Será que esse mecanismo social de sobreposição é algo recente? Não. A manipulação e o medo, a inferioridade e a humilhação são algumas das molas propulsoras de todo o sistema de organização social em que vivemos desde os primórdios. Isto determina quem é quem: o empregador e o empregado, o rico e o pobre. E, assim sendo, a relação que se estabelece é de total dependência. Para que o rico seja realmente rico, é necessária a existência do pobre. Para que exista um primeiro mundo dominante, é primordial existir um terceiro mundo avassalado. Simples como dois mais dois são quatro.
Entretanto, há algo de engraçado nisso. Depende de quem diz e de como é dito. E o que isso tudo tem a ver com o Teatro? As Nuvens e/ ou um deus chamado dinheiro é a nova peça do conhecido grupo de comediantes: "Parlapatões, Patifes e Paspalhões". A montagem é uma adaptação, assinada por Hugo Possolo, a partir de dois textos de Aristófanes: "As Nuvens" e "Um Deus Chamado Pluto". Curioso é que, já na antiga Grécia, berço do Teatro, discutia-se retórica, política e sociedade, as mesmas que serviriam de exemplo para nós nos dias de hoje. É triste constatar que, apesar do avanço tecnológico e material, o homem permanece o mesmo. Passam-se os séculos, as guerras, as pestes e a busca humana está sempre aparentemente estagnada.
Dinheiro! O grande bem e o grande mal da humanidade! O que se faz por ele? Em que as pessoas são capazes de acreditar para obter bens materiais e poder? Mais uma vez, a peça exige uma participação ativa do espectador em muitos momentos. A interatividade já é uma marca do grupo há muito tempo. O que é bem interessante, já que, com muita graça, os atores levantam importantes questões e sugerem um profundo questionamento da sociedade como um todo. Assim, a peça passa a ser não só engraçada, mas adquire um contexto mais abrangente. Desta vez, quem for assistir ao grupo não vai só rir muito e em diversos momentos, mas também terá que se manter alerta para acompanhar o discurso e o raciocínio dos personagens. Claro que, dentro de uma adaptação, tudo é permitido. Os paralelos e os parênteses constantes ajudam e complementam a história, contribuindo muito no entendimento global da trama.

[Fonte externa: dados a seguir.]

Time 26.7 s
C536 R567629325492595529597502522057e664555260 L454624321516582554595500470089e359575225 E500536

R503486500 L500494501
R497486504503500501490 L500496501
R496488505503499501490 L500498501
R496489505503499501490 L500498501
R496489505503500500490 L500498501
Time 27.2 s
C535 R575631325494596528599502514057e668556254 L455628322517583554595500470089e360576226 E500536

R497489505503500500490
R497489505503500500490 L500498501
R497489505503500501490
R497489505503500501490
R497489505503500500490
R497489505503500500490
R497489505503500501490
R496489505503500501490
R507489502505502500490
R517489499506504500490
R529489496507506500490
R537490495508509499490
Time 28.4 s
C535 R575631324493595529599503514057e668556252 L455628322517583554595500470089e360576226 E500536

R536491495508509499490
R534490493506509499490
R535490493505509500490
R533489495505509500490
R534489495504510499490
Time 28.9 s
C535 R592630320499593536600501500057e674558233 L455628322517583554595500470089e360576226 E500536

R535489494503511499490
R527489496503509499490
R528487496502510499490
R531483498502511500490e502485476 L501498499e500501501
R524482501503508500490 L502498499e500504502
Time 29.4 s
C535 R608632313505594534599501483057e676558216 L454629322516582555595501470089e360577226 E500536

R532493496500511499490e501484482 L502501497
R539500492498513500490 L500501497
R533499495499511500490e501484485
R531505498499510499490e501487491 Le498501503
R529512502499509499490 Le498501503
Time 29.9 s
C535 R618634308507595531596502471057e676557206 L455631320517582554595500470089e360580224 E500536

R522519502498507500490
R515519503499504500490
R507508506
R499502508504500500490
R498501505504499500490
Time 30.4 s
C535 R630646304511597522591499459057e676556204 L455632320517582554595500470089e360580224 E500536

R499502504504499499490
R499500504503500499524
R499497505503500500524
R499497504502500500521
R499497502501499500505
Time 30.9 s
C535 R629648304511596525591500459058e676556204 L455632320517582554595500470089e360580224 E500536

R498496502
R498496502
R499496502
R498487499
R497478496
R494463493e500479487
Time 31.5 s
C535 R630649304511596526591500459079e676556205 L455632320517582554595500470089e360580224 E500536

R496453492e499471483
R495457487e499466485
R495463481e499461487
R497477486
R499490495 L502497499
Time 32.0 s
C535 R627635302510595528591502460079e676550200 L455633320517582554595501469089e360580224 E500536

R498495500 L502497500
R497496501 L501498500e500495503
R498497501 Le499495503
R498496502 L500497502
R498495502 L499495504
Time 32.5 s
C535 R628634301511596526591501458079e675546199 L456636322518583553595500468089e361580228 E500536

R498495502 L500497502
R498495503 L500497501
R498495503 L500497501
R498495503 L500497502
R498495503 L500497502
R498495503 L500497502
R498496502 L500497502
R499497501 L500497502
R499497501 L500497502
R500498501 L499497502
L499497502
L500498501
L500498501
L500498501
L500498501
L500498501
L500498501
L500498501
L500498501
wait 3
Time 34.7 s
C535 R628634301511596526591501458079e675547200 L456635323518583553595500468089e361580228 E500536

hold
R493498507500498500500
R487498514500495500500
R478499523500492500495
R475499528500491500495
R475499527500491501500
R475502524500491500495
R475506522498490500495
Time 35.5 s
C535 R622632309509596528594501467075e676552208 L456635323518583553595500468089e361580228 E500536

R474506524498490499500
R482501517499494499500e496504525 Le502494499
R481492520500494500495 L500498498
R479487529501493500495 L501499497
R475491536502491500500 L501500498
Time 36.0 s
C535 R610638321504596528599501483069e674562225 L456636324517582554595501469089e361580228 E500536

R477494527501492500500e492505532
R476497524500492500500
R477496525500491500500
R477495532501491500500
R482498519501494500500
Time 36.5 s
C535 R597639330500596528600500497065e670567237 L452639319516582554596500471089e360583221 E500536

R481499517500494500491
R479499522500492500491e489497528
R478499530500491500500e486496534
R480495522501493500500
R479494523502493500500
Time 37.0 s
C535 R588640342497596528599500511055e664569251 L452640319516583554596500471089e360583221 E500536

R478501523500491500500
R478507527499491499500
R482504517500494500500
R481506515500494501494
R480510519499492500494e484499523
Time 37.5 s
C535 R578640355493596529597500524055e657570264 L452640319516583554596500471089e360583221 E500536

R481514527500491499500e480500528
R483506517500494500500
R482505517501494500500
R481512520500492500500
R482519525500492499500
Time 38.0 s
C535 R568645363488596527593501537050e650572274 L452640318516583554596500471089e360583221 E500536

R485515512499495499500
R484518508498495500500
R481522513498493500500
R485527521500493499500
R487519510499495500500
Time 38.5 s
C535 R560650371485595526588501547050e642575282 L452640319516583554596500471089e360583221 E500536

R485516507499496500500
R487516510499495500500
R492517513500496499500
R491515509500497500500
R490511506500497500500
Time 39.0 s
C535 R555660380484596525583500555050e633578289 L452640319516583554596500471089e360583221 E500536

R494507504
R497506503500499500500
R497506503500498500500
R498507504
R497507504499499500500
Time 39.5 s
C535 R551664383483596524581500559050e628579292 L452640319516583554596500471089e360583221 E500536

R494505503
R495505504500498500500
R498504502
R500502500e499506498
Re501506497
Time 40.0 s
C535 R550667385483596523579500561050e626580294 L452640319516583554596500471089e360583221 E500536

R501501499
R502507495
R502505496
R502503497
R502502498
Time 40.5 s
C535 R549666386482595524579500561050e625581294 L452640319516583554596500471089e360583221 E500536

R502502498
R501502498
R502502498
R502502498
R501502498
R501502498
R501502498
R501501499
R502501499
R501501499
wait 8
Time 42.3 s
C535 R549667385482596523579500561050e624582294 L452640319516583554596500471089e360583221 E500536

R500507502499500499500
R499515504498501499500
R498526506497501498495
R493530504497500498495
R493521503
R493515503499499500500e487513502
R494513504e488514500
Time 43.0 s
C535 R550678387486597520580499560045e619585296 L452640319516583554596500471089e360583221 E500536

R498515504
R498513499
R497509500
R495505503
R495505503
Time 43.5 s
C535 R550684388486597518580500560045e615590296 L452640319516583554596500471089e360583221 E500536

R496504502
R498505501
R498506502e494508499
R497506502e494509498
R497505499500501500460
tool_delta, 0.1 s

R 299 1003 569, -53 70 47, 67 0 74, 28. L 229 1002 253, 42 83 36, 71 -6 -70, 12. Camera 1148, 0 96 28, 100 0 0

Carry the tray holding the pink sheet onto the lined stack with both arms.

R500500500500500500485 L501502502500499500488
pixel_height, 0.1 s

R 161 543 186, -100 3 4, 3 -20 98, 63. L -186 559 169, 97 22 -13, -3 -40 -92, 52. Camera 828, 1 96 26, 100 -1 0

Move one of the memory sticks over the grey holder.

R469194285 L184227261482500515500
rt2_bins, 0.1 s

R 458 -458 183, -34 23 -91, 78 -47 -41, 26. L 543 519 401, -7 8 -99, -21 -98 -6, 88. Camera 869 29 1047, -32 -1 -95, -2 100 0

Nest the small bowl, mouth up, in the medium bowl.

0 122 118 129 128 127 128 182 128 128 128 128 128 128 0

Talvez seja essa a montagem mais erudita dos "Parlapatões". Isso, porém, não exclui as piadas e os grandes momentos lúdicos. Mesmo assim, há um certo caos permanente, ou uma vontade coletiva da piada a qualquer preço que, às vezes, chega a sufocar. Depois de algo muito engraçado, é difícil rir de novo de algo não tão engraçado. Porque talento e qualidade artística é o que não falta aos profissionais envolvidos. Um pouco mais de silêncio e ironia (ao invés do constante sarcasmo) poderia ter sido mais ousado. Ousado não no sentido de chocar, ou inovar , mas no sentido de trazer um outro colorido em determinados momentos.
De qualquer forma, é sem dúvida uma grande peça onde o conjunto é essencial. Todos usam o mesmo vocabulário, falam a mesma língua, têm a mesma postura diante do discurso que executam no decorrer do espetáculo. O que impressiona no trabalho do grupo é justamente essa soma. Os atores, o texto, o figurino, adereços, tudo contribui e existe porque é necessário. Não há sobras nesse bolo! É ótimo ver um Teatro coerente. Também, por isso, não consigo definir se o caos é exagero ou é decisivo; seja como for, há sempre algum ponto que pode ser apontado em qualquer manifestação artística.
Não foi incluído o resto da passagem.